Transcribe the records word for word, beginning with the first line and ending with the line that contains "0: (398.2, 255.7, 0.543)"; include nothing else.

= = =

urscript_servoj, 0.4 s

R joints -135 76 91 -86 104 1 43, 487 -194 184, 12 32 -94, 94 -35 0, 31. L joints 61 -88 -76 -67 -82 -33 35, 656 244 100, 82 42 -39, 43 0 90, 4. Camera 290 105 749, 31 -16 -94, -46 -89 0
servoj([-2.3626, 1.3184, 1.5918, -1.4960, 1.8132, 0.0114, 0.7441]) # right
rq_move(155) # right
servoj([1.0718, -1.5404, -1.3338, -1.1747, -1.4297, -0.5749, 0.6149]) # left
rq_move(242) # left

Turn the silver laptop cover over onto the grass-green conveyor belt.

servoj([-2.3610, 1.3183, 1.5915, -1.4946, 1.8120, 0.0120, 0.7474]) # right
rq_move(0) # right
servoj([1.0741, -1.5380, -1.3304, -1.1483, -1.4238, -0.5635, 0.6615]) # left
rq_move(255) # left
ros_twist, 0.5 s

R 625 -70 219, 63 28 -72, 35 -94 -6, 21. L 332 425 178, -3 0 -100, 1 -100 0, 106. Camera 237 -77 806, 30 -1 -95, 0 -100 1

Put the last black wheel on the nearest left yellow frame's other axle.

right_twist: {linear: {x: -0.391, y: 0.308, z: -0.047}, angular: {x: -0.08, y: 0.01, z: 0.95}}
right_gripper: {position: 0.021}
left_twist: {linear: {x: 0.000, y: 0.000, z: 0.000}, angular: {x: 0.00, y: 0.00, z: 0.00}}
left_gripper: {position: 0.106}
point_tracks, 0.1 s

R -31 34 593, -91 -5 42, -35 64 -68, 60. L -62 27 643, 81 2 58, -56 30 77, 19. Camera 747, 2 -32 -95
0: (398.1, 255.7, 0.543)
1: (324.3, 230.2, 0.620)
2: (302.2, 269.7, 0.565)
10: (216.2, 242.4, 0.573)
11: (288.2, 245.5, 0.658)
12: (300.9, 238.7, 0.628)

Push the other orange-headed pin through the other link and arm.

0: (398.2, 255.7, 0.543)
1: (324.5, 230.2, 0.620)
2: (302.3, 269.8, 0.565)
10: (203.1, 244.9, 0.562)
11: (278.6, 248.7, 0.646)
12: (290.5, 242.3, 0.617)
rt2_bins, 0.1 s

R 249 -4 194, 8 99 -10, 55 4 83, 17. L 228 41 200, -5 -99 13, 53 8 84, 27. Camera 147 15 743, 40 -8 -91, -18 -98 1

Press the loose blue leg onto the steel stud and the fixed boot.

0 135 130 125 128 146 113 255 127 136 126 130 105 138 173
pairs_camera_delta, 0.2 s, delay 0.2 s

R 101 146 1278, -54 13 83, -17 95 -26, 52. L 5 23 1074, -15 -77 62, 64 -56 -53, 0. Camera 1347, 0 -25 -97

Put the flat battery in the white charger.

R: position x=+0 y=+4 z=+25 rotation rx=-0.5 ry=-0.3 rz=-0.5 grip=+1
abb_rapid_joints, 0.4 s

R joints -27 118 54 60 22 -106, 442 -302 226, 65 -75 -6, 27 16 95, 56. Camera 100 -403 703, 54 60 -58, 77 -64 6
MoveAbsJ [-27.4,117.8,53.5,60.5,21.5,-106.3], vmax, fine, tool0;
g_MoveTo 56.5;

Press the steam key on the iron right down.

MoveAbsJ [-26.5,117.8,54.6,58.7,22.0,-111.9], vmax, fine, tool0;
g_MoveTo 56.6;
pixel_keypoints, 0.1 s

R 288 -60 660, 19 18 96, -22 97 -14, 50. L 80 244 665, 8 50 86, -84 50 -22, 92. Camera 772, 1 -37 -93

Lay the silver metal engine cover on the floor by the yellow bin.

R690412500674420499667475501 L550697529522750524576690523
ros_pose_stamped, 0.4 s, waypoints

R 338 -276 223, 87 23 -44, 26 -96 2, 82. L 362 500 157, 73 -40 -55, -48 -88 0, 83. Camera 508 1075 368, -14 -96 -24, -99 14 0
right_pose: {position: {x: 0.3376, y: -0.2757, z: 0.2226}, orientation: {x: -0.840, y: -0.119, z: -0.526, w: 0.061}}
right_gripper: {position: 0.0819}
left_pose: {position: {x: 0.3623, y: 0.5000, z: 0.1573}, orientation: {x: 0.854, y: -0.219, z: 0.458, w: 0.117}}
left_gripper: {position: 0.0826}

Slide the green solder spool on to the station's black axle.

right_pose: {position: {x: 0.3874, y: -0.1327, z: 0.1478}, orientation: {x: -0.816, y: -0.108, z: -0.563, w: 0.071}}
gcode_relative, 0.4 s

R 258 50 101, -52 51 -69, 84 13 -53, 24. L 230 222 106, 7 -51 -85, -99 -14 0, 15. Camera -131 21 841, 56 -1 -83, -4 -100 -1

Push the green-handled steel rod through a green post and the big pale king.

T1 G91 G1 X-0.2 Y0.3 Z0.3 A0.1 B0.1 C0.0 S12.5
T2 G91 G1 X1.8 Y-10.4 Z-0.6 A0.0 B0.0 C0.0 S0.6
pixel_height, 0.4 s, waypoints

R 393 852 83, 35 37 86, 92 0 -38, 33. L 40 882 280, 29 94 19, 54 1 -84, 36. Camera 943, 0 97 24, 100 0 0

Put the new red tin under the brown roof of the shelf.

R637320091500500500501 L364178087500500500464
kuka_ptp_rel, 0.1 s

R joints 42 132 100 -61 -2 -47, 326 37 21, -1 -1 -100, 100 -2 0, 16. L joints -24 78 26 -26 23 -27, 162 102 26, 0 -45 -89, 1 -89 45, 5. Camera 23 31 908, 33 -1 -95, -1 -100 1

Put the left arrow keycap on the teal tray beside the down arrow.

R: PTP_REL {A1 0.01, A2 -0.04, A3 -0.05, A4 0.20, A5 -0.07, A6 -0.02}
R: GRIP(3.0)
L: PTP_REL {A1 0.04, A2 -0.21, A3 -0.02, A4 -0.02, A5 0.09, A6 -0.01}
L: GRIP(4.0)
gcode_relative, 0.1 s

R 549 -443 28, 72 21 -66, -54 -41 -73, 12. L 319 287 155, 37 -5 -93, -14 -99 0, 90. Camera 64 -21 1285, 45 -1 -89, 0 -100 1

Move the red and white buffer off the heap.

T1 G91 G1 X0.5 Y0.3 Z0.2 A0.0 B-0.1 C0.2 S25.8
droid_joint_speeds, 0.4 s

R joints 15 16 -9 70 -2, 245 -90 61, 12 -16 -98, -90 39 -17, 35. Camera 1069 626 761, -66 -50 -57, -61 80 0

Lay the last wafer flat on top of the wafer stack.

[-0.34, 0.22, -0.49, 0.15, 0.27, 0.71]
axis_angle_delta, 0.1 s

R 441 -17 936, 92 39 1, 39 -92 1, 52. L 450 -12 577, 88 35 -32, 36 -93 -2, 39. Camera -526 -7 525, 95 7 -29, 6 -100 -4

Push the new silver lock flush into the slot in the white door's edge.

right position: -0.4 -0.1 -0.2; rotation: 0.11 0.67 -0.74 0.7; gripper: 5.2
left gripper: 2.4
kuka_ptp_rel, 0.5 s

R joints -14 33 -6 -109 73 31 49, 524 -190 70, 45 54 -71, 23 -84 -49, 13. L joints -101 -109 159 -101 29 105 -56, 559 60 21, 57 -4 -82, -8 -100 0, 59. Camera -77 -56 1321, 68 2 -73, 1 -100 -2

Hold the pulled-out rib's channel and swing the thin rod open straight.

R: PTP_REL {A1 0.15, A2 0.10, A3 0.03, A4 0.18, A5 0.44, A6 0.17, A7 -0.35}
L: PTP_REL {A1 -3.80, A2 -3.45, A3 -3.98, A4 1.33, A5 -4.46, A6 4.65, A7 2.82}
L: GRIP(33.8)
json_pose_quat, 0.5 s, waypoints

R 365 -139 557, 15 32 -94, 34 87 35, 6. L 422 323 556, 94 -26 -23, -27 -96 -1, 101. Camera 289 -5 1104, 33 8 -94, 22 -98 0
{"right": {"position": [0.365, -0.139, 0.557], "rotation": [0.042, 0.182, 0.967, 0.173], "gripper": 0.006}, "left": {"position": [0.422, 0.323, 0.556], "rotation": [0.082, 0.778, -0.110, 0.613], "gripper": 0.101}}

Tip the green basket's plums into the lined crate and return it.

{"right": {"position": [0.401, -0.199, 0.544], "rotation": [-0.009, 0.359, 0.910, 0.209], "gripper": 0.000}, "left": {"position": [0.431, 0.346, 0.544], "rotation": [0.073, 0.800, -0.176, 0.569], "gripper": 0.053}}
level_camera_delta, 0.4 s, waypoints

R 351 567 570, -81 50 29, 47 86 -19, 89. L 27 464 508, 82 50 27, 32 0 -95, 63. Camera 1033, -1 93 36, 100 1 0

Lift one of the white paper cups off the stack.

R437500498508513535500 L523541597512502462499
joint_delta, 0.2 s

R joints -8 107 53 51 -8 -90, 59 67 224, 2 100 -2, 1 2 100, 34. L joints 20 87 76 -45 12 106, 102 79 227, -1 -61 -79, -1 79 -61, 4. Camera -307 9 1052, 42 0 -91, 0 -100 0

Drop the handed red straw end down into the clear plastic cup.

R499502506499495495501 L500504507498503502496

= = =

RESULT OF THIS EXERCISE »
urscript_servoj, 0.4 s

R joints -135 76 91 -86 104 1 43, 487 -194 184, 12 32 -94, 94 -35 0, 31. L joints 61 -88 -76 -67 -82 -33 35, 656 244 100, 82 42 -39, 43 0 90, 4. Camera 290 105 749, 31 -16 -94, -46 -89 0
servoj([-2.3626, 1.3184, 1.5918, -1.4960, 1.8132, 0.0114, 0.7441]) # right
rq_move(155) # right
servoj([1.0718, -1.5404, -1.3338, -1.1747, -1.4297, -0.5749, 0.6149]) # left
rq_move(242) # left

Turn the silver laptop cover over onto the grass-green conveyor belt.

servoj([-2.3610, 1.3183, 1.5915, -1.4946, 1.8120, 0.0120, 0.7474]) # right
rq_move(0) # right
servoj([1.0741, -1.5380, -1.3304, -1.1483, -1.4238, -0.5635, 0.6615]) # left
rq_move(255) # left
ros_twist, 0.5 s

R 625 -70 219, 63 28 -72, 35 -94 -6, 21. L 332 425 178, -3 0 -100, 1 -100 0, 106. Camera 237 -77 806, 30 -1 -95, 0 -100 1

Put the last black wheel on the nearest left yellow frame's other axle.

right_twist: {linear: {x: -0.391, y: 0.308, z: -0.047}, angular: {x: -0.08, y: 0.01, z: 0.95}}
right_gripper: {position: 0.021}
left_twist: {linear: {x: 0.000, y: 0.000, z: 0.000}, angular: {x: 0.00, y: 0.00, z: 0.00}}
left_gripper: {position: 0.106}
point_tracks, 0.1 s

R -31 34 593, -91 -5 42, -35 64 -68, 60. L -62 27 643, 81 2 58, -56 30 77, 19. Camera 747, 2 -32 -95
0: (398.1, 255.7, 0.543)
1: (324.3, 230.2, 0.620)
2: (302.2, 269.7, 0.565)
10: (216.2, 242.4, 0.573)
11: (288.2, 245.5, 0.658)
12: (300.9, 238.7, 0.628)

Push the other orange-headed pin through the other link and arm.

0: (398.2, 255.7, 0.543)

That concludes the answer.